Johannes Micraelius, actually Johannes Lütkeschwager, (Köslin, 1 September 1597 – Stettin, 3 December 1658) was a German poet, philosopher, and historiographer.

== Life ==
Johannes Micraelius was a son to Joachim Lütkeschwager (d. 1619), who originated from Jamund and was an archdeacon in Köslin. As usual among the humanists of his time, Joachim adopted a Latin family name, in the form of Micraelius. Esther (1600–1665), Johannes' sister, was married to the famous theologian Jacobus Fabricius.

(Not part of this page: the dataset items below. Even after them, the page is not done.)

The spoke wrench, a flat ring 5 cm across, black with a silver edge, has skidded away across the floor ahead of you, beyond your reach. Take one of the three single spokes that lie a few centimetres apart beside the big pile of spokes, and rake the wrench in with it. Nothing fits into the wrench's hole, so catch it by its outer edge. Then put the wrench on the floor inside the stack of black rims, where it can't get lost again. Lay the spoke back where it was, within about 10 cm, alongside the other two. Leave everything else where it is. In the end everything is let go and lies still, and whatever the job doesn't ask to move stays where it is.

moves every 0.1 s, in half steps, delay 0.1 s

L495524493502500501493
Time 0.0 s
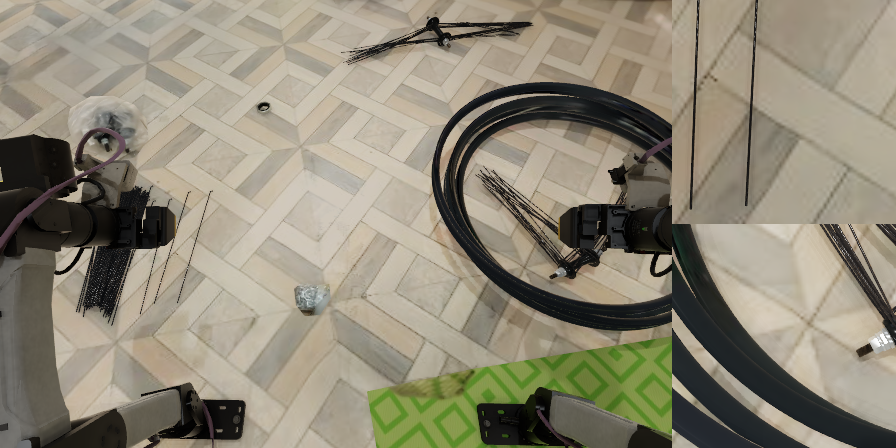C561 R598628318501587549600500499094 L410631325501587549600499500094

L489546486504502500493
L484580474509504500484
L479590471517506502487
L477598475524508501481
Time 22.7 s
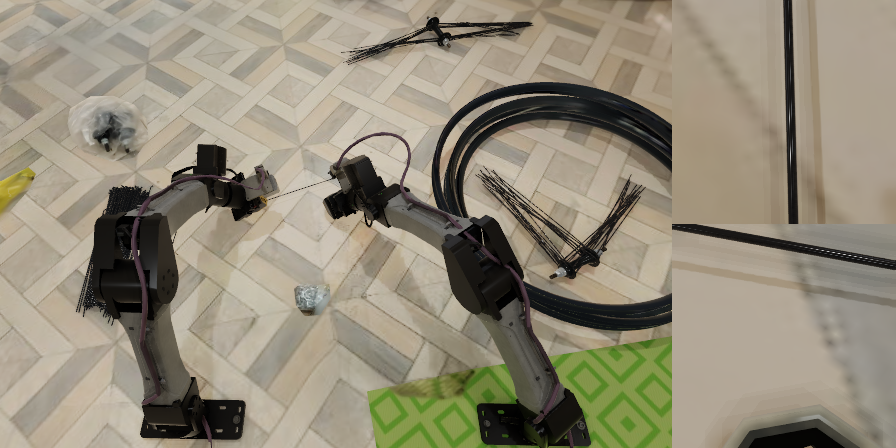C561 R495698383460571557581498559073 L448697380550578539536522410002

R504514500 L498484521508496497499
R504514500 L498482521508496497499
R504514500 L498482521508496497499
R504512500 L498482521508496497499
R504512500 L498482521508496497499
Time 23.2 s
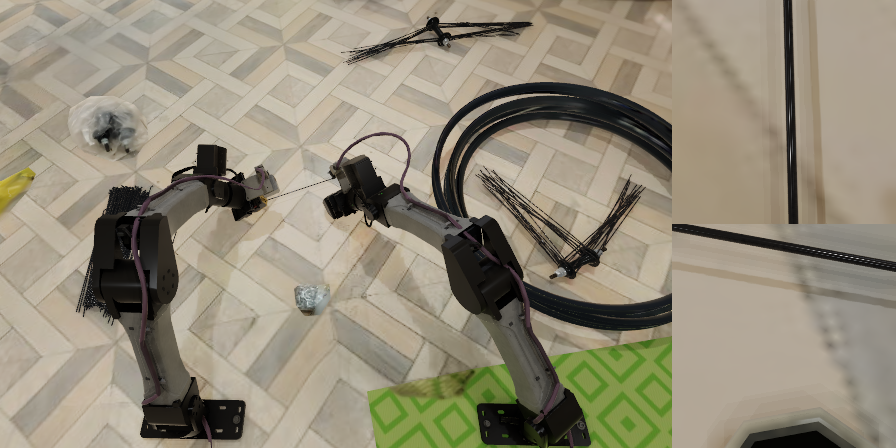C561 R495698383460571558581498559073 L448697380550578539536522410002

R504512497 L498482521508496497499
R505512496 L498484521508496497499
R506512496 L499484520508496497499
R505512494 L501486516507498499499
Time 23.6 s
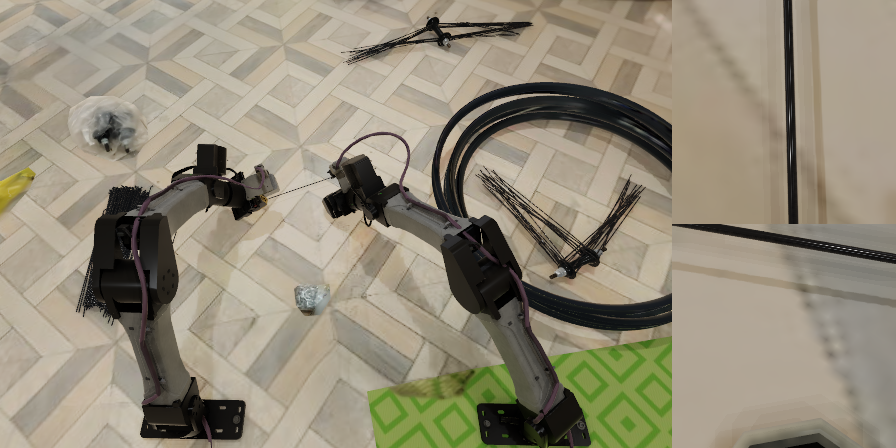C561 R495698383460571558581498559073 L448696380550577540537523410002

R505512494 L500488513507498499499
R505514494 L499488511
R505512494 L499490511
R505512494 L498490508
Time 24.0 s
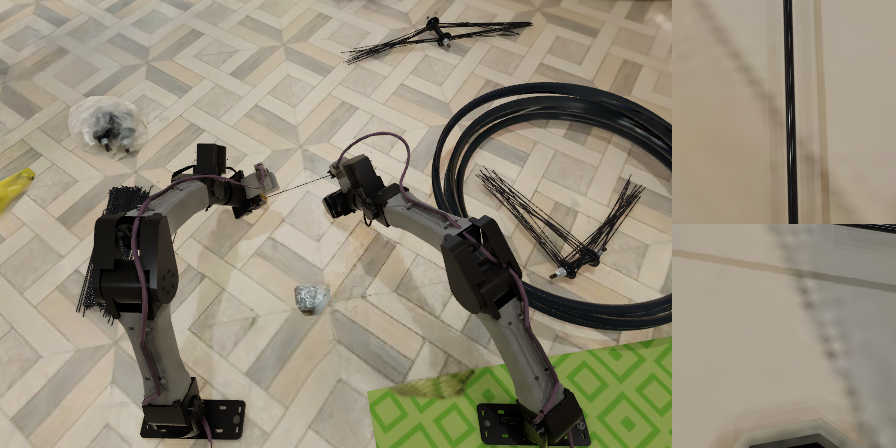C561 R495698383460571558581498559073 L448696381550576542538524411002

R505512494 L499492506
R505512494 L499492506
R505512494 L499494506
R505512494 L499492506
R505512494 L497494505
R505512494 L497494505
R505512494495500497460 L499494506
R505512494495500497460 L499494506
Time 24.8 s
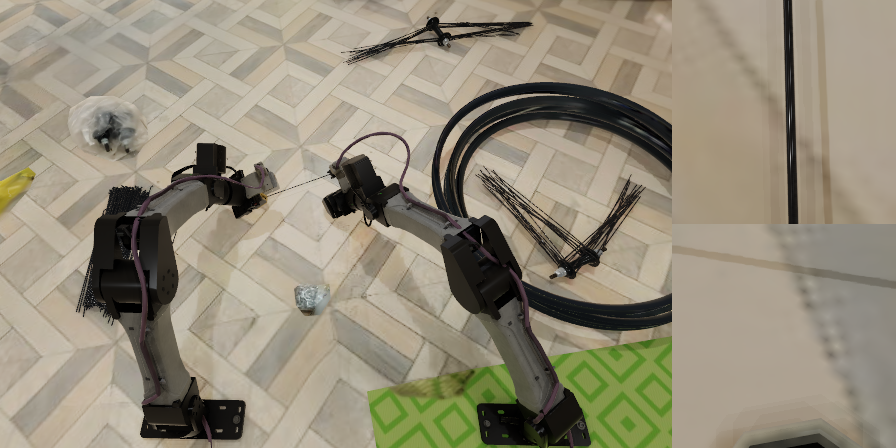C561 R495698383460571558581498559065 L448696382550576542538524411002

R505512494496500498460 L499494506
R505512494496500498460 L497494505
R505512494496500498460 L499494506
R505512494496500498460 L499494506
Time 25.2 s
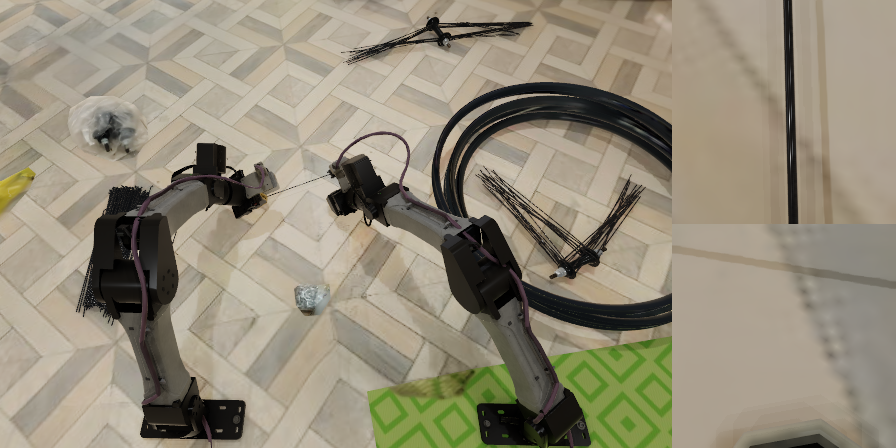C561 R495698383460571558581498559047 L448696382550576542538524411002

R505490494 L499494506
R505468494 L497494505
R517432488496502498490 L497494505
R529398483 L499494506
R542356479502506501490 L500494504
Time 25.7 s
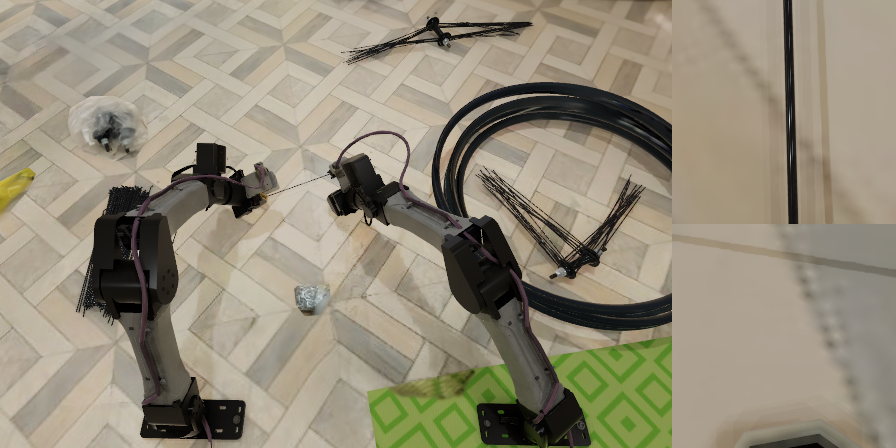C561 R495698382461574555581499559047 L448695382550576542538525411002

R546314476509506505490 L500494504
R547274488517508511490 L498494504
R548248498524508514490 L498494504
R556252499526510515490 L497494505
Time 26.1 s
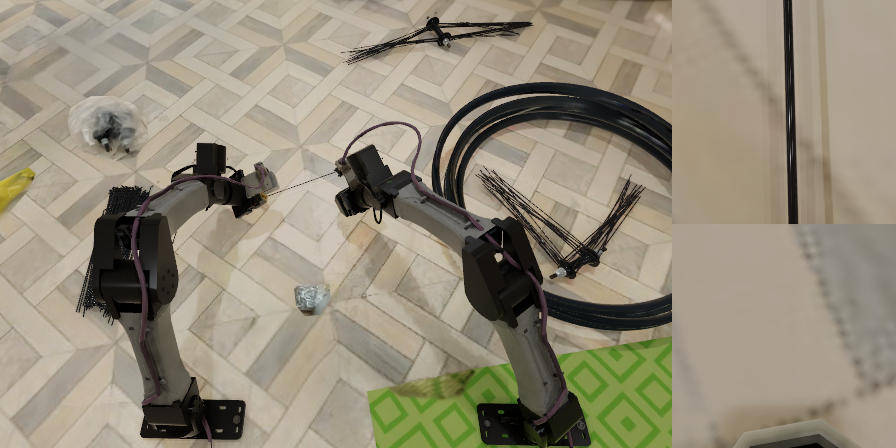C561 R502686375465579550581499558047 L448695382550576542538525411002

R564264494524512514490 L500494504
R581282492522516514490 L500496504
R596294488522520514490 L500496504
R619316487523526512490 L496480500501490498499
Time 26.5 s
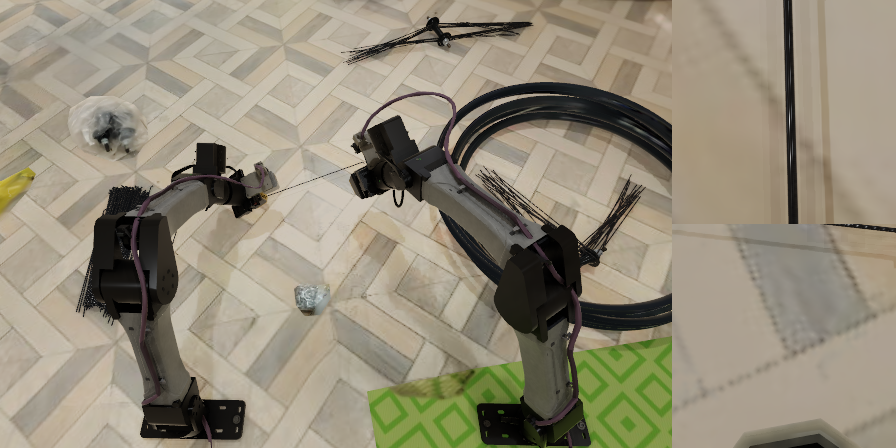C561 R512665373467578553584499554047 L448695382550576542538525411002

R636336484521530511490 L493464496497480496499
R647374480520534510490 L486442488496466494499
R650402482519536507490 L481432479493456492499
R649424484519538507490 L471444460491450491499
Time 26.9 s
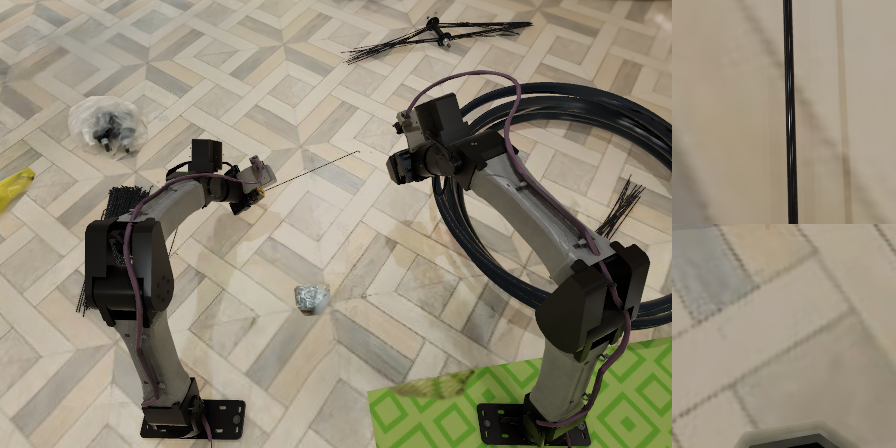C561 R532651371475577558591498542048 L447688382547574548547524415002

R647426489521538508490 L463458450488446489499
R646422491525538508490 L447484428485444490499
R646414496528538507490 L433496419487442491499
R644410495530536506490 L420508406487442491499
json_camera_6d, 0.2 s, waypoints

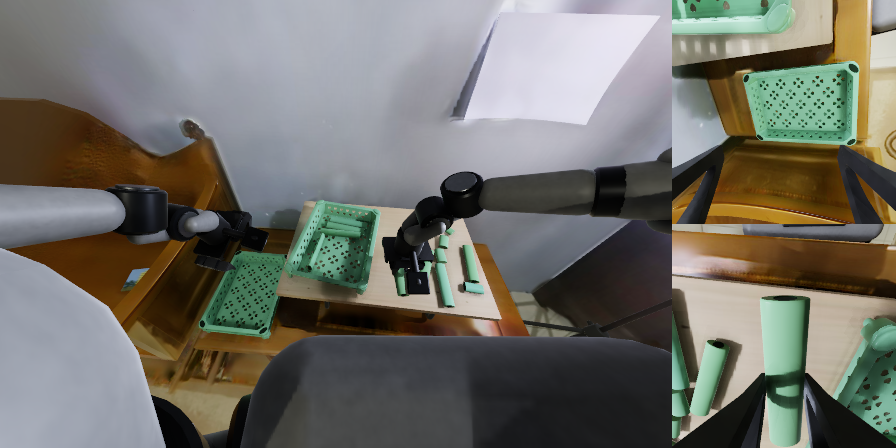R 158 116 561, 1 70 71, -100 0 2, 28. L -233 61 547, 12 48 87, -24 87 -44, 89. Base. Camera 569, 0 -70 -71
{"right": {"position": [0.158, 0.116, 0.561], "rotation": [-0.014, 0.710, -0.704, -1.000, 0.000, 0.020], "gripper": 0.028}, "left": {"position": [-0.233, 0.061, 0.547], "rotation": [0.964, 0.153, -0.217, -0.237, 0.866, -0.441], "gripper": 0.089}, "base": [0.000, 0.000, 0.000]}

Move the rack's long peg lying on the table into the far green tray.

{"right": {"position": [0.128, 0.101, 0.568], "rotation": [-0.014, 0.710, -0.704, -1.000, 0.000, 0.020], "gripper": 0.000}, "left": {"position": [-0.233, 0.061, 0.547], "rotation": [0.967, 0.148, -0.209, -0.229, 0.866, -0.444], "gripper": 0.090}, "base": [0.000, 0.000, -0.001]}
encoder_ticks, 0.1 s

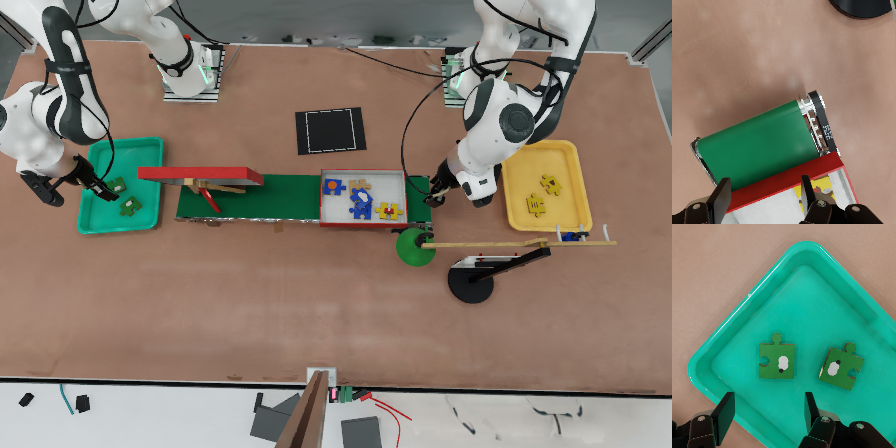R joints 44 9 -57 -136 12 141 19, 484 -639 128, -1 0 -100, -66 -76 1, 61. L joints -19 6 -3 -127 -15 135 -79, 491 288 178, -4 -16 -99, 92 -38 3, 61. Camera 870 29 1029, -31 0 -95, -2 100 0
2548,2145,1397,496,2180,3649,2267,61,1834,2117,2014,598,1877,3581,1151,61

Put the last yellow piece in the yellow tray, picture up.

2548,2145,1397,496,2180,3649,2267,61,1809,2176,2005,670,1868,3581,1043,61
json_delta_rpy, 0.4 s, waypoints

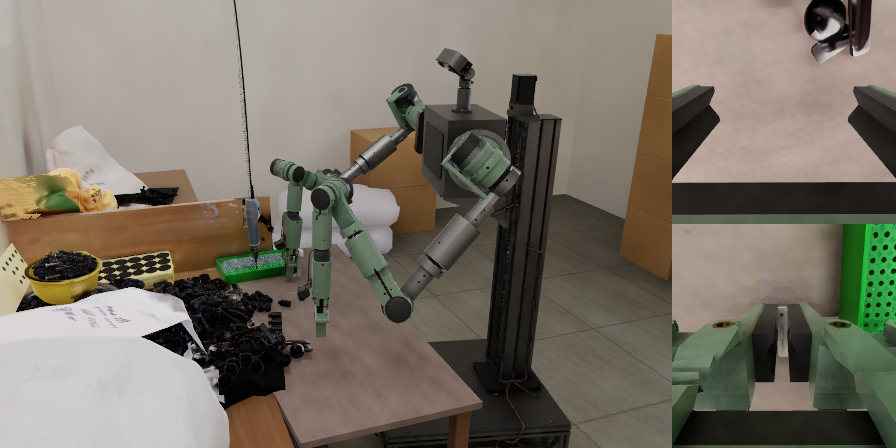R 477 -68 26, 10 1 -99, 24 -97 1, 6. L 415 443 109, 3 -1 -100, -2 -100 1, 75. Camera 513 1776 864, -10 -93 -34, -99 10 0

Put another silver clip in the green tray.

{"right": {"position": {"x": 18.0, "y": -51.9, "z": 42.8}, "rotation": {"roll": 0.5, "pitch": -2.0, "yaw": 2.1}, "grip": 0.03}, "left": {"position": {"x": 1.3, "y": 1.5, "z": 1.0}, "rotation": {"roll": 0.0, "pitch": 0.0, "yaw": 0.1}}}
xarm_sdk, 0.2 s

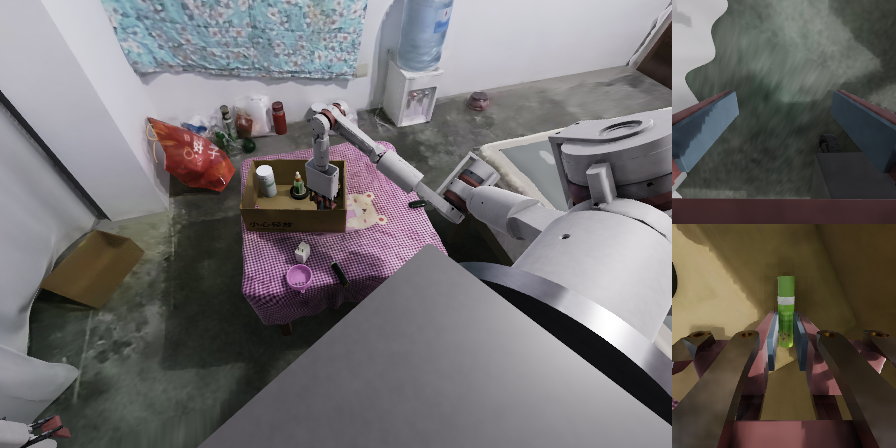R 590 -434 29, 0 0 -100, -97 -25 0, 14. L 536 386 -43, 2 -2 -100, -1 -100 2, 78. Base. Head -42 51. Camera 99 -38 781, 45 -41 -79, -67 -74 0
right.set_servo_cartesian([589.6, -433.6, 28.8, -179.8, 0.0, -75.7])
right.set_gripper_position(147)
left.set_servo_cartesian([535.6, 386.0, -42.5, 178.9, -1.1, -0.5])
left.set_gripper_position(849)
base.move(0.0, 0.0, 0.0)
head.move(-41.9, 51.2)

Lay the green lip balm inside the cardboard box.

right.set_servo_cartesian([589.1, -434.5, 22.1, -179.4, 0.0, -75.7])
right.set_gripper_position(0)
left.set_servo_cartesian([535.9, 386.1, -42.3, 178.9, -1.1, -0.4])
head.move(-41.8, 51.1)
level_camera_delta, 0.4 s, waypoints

Johannes went to school in his native town, before continuing his studies at the Stettin pedagogy. In 1617, he started his higher education at the University of Königsberg. Consequently, in 1624, Johannes was given a professorship in rhetoric at the University of Greifswald. In 1639, he was named rector at the Ratsschule in Stettin. During this period, Micraelius wrote his six books on the history of Pomerania, which he had printed by the Stettin publisher Georg Rhete. In 1641, he accepted the position of rector at the royal pedagogy of Stettin. In the same year, he was named professor in theology and philosophy.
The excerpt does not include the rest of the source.